Natasha O’Brown receives early career award for work on blood brain barrier
In the lab of Natasha O'Brown, researchers study the brain of zebrafish for insights into human health.
If you can imagine your brain as an exclusive nightclub, then it’s the bouncer standing guard at the door that most intrigues Rutgers scientist Natasha O’Brown.
Her research explores the blood-brain barrier, a network of cells that regulates what can enter the brain—a complex process that promotes healthy brain function but also creates obstacles for medical treatment.
Natasha O'BrownO’Brown’s work in this emerging area of life science was recognized earlier this year when she was named a Freeman Hrabowski Scholar by the Howard Hughes Medical Institute (HHMI) – an honor that provides up to 10 years of support for early career faculty who show the potential to become leaders in their fields.
O’Brown, a professor in the Department of Cell Biology and Neuroscience in the School of Arts and Sciences, is the first Rutgers faculty member to receive HHMI support in more than a decade.
In the interview below she breaks down the blood brain barrier.
What is the blood-brain barrier? Does everyone have one?
Yes, everything from fish to humans has a blood-brain barrier. It’s created by the blood vessels in your brain which have these specialized properties that keep them very restrictive.
You can think of the brain as this VIP club and the barrier as the bouncer who’s controlling what is getting in and what’s getting out. It’s not a complete wall, but it’s highly selective, like a filtering process. And it’s absolutely necessary for maintaining everything you need for day-to-day human functioning.
What is the connection between the blood-brain barrier and illnesses such as Alzheimer’s and Parkinson’s?
Barrier breakdown has been implicated in almost every neurodegenerative disease, including Parkinson’s, Alzheimer’s, multiple sclerosis and ALS. But the barrier breaks down in different areas of the brain, with different neurons that are susceptible for each of these diseases. How that’s actually happening is one of the areas my lab is trying to tackle. Where is this heterogeneity coming from? Why are certain neurons most susceptible for one disease versus another disease?
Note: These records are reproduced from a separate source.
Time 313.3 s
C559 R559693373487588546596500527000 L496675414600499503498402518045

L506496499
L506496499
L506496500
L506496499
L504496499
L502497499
How does the blood-brain barrier, despite its vital protective function that you just described, hinder medical treatment?
It is a huge obstacle to drug delivery. Ninety-eight percent of drugs that are currently available and, on the market, cannot get into the brain because of the BBB. It’s especially devastating for brain tumors. Advances for glioblastoma (a type of brain cancer), for example, have not been made in the last three decades, because treatments can’t get into the brain at effective doses. It is also a huge barrier for psychiatric medicine. Something that might work in a dish isn’t actually going to work in a body because you have this barrier that is protecting and preventing these molecules from getting in.
Does your lab explore both of these aspects: Helping the barrier stay strong, and also trying to understand how to allow passage for critical medication?
It is both. I am a developmental biologist at heart, so one focus is understanding how the barrier is initially built. Yes, it’s a property of these blood vessels but it’s something that’s embryonically established and actively maintained throughout your life by signals from the surrounding cells in the brain. These signals are constantly saying: “you’re a blood vessel in the brain, stay tight!” Yet we still know very little about which cells or signals are being used to send that message.
So, we want to understand how the barrier is built during development, so we can identify ways to open the barrier transiently and tighten a leaky barrier. Right now, my lab is in the process of screening for small molecules that can open a barrier transiently, so that we may finally be able to improve treatment options for brain tumors.
Your lab uses zebrafish as models for your research. How are they useful?
They are amazing tropical fish! They are not that big. The adults are a couple of inches. The embryos are the size of an eyelash. They develop rapidly and externally and are transparent so you can use them for live imaging. We can get the entire brain when we’re imaging them on a microscope.
You have been named an HHMI scholar this year. What does that mean for your work? Are there specific projects you will be working on?
Unlike federal funding, where you have to have a very specific hypothesis, and preliminary data, the HHMI program is funding me and my ideas. It allows us to follow the thread wherever we want to go with it. The fact that we are planning on doing genome-wide screenings to identify any gene in any cell that affects the barrier—that would never be (federally) funded. HHMI is saying: “Sure, this is bold and risky, but you could identify something new.”
Your background is in evolutionary biology. It was during your post-doc at Harvard Medical School that you shifted gears to pursue the blood brain barrier. What made you want to change?
Part of the reason was to be more translatable. I lost my grandfather to Parkinson’s, so there are also personal reasons. I really liked the fact that in understanding the barrier, I could do it from an (evolutionary) biology standpoint, while also trying to come up with ways that could help patients.
I am not going to be the one to take it to the bedside, but with these new tools and an evolutionary approach, I think we can finally move past just managing symptoms—and start building real treatment strategies for brain diseases that have long lacked viable options, in large part because of the blood-brain barrier.
Natasha O'Brown, shown here with her research team, has been named a Freeman Hrabowski Scholar by the Howard Hughes Medical Institute , which will support her research into the blood-brain barrier.